Tracing the Colonial Legacy of UK Sugar

1st Dec 23 by Jessica Sinclair Taylor & Krysia Woroniecka

The UK sugar industry has a long and ignoble history of state-supported exploitation, racism and colonialism.

Recently the government committed a small act of sanity by deciding not to go ahead with granting the UK’s only sugar cane importer, Tate & Lyle, an  extra tariff-free quota of sugar cane. Effectively, this would have given Tate & Lyle a tax break to increase the UK’s sugar supply even further. The UK already has far too much sugar on the market – more than 2.5 times the amount needed to give everyone their recommended allowance.

How the government props up Big Sugar

A very brief history of sugar production reveals that sugar production has long been entwined with state support, with enormous impacts on the lives of people across the globe. Described as ‘White Gold’, sugar acted as the economic vehicle of hundreds of years of oppression and murder of enslaved Africans and Afro-Caribbeans.

The UK sugar industry has a long and ignoble history of state-supported exploitation, racism and colonialism, which continues to this day. Back in the 17th century, the British Crown applied protectionist taxation policies to support imports of semi-processed sugar grown by enslaved Africans in plantations in the Caribbean. Slavery – the backbone of the early sugar industry – was underwritten by state support from the very beginning. This stretches to the present day – it was only in 2015 that British taxpayers finished ‘paying off’ a massive debt incurred by the government to compensate slave owners when slavery was abolished in 1835. Meanwhile, reparations and compensation to those who were enslaved remain firmly off the state’s agenda.

Plantation sugar was historically refined by many small refineries around the UK. Today the UK has only two sugar producers: Tate & Lyle Sugars (owned by American company ASR), which refines imported sugar cane; and British Sugar, which refines domestically grown sugar beet. This extraordinary duopoly has, and continues to, enjoy special treatment from the state – Tate & Lyle has access to tariff-free imports of sugar cane, and British Sugar, which received 11 years of subsidy in the 1930s and 1940s before eventually being nationalised, continues as a private corporation to benefit from agricultural subsidy of the production of beet.

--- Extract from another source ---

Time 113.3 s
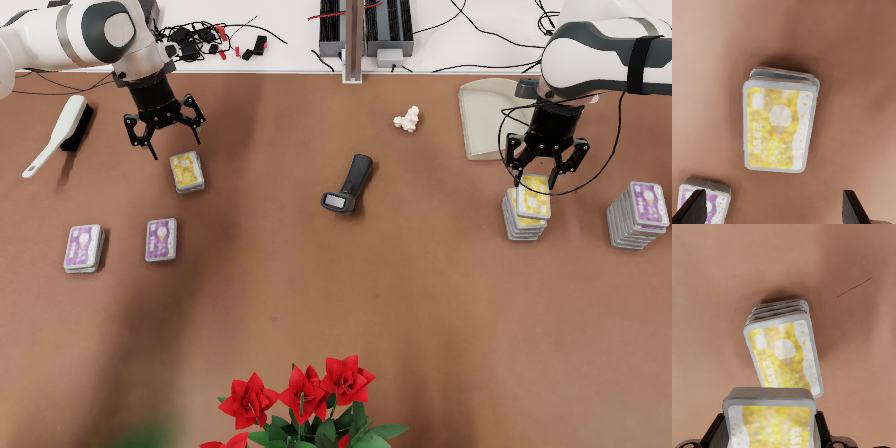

One reason often given for ongoing subsidy of sugar imports in particular is that the UK has a historic responsibility to Caribbean sugar-producing nations to support this industry – an implicit and perhaps unconscious acknowledgement of the deep and abiding harm to not only the people brought to the Caribbean to work on sugar plantations, but also the land and economies of sugar-producing former colonies. Sugar plantations displaced Indigenous people, and destroyed the ecosystems upon which they depended. Today, this guilt-laced and ineffective logic no longer stands up – since Brexit liberalised our trade regime, the majority of UK sugar cane imports now come from Brazil, which is seen by ASR as offering ‘higher environmental and ethical standards’.

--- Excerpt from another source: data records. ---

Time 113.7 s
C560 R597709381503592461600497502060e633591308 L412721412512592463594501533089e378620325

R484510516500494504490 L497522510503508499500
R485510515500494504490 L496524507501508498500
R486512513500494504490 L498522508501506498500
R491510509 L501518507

The reality is that sugar has always been monopolised to produce profits for the few and harms for the many. These harms disproportionately affect people of colour.

Sugar continues to damage black bodies today. Black people and people of colour are more likely to suffer from diet-related health impacts linked to overconsumption of highly sweetened foods, including Type 2 Diabetes. Childhood tooth decay, one of the biggest health impacts of overconsumption of sugar, is highest in Asian, Black and Mixed race children.

Colonialism and corporate greed – a recipe for our sugar addiction

In 1999, Harvard historian Walter Johnson wrote: “Much of the Atlantic trade was triangular: enslaved people from Africa; sugar from the West Indies and Brazil; money and manufactures from Europe… People were traded along the bottom of the triangle; profits would stick at the top.”

The same holds true today. As climate change drives fluctuations in sugar production and prices rise, neither farmers growing sugar beet in the UK, nor Black communities, benefit from the vast proceeds of this so-called ‘White Gold’. Associated British Foods, the holding company for British Sugar, brought in £162 million in profits in 2021/2022 from its worldwide sugar business. Meanwhile, Tate & Lyle’s UK sugar operations are now owned by American Sugar Refining Group, whose profits in Europe 2022 were EUR29.8 million. The sums are vast, and they continue to be made on the back of exploitation, whilst inaccurate narratives around guilt prevent us from pursuing justice: Money flows up the corporate pile, and the damage is left on the millions of bodies affected by this dangerous industry.

The history of ‘White Gold’ is a reminder that even the mundane things in our kitchen cupboards, snuck into our food, and passing through the tedious stages of government quota consultations, are deeply tied up in the threads of exploitation that run throughout our food system – those of the past and the ones we’re still untangling today.